Мучительное переживание разрыва плоти и духа сближало елецких юношей ничуть не меньше, чем ужас от революции семнадцатого года двух соседей-помещиков. Не случайно, размышляя над любовными страницами автобиографического романа, который Пришвин писал как раз в те годы, когда прочитал «Митину любовь», бросая земляку своеобразный вызов, Михаил Михайлович настаивал на своем решении проклятого вопроса:
«Я же дерзну свою повесть так закончить, чтоб соитие стало священным узлом жизни, освобождающим любовь к жизни актом. Для этого Митя сделает Аленку своей женой и за шкурой Аленки познает истинное лицо женщины, скрытое…»
Между тем жена Пришвина, о браке с которой он неоднократно сожалел за годы своего супружества, была тоже по-своему удивительная и замечательная женщина, и лучше нее самой никто о ней не расскажет.
«Родилась я в деревне Следово Смоленской губернии, Дорогобужского уезда, в семье Бадыкиных. Жили бедно: отец рано умер, мать одна маялась с детьми — кроме меня, было еще четверо…
Недолго длилась моя девичья жизнь. Вскоре просватали меня за Филиппа Смогалева. Просватали против моей воли, потому что Смогалевых двор считался богатым: у них лошадь была. Мне тогда было шестнадцать лет, ему двадцать два…
Муж был пьяница и безобразник. Ни доброго слова, ни ласки я от него ни разу не слышала, не видела. Он бил меня без вины, жизнь была — сплошная мука.

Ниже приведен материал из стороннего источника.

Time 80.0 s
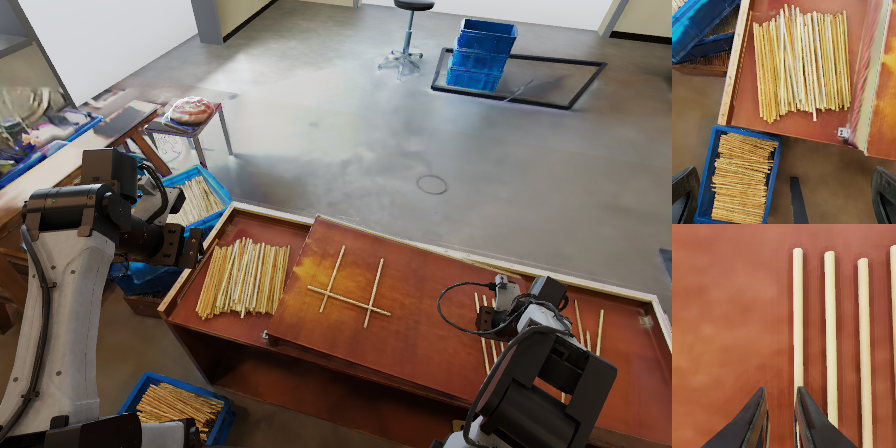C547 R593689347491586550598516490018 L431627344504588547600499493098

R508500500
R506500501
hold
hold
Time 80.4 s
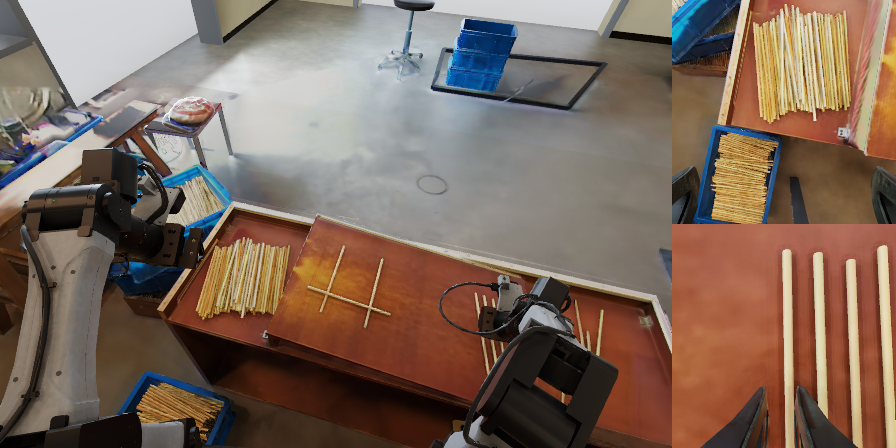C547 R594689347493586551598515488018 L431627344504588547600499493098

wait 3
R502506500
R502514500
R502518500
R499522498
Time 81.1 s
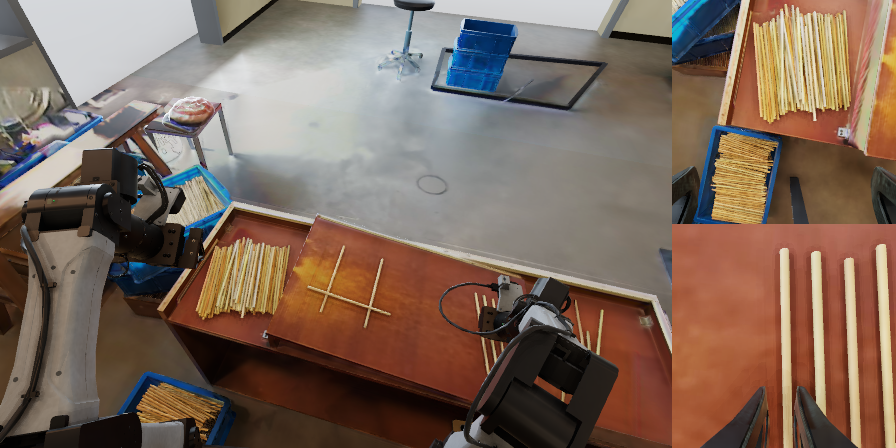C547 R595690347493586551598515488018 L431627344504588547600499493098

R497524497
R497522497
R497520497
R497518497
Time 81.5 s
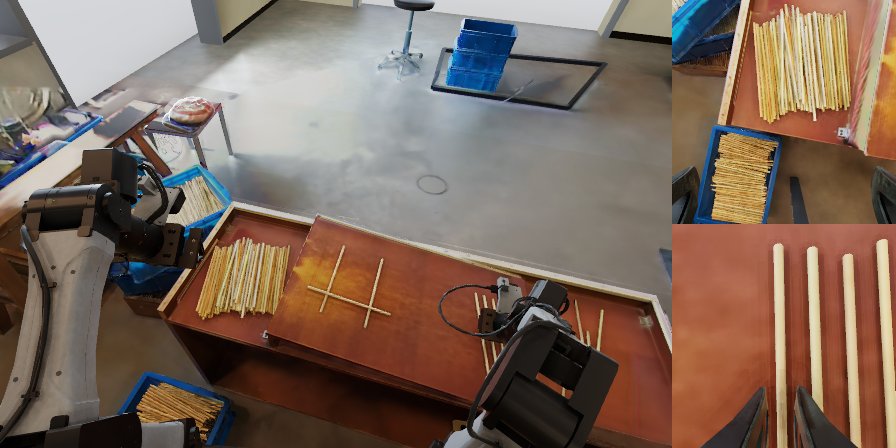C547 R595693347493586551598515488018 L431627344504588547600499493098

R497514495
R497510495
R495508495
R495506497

Земский начальник знал о моей тяжелой жизни и распорядился выдать мне на три месяца паспорт — как ушедшей в город на заработки. Я мешок с пожитками собрала, Яшу у матери оставила — и уехала. Хотела прямо в Москву. Да меня отговорили — ты, говорят, там пропадешь. Лучше в какой-нибудь небольшой городок. Вот так и очутилась я в Клину.
Поступила на работу в прачечную. Работала, пока срок паспорта вышел. А дальше что делать?.. Делать нечего, собрала я мешок в дорогу. И тут приходит знакомая моя, хорошая женщина, Акулина, и говорит, что живут тут поблизости два холостяка — Михаил Михайлович Пришвин да Петр Карлович (фамилии не помню). Им прислуга нужна. Только я это услышала, мешок в сторону и, не раздумывая, прямо к ним пошла. Думаю, будь что будет, хуже не станет.
Михаил Михайлович посмотрел на меня и засомневался:
— Женщина красивая, молодая, как бы не стали к ней солдаты ходить!
Однако же взял меня. Солдаты не ходили, а мы с Михаилом Михайловичем скоро друг друга полюбили и сошлись как муж с женой».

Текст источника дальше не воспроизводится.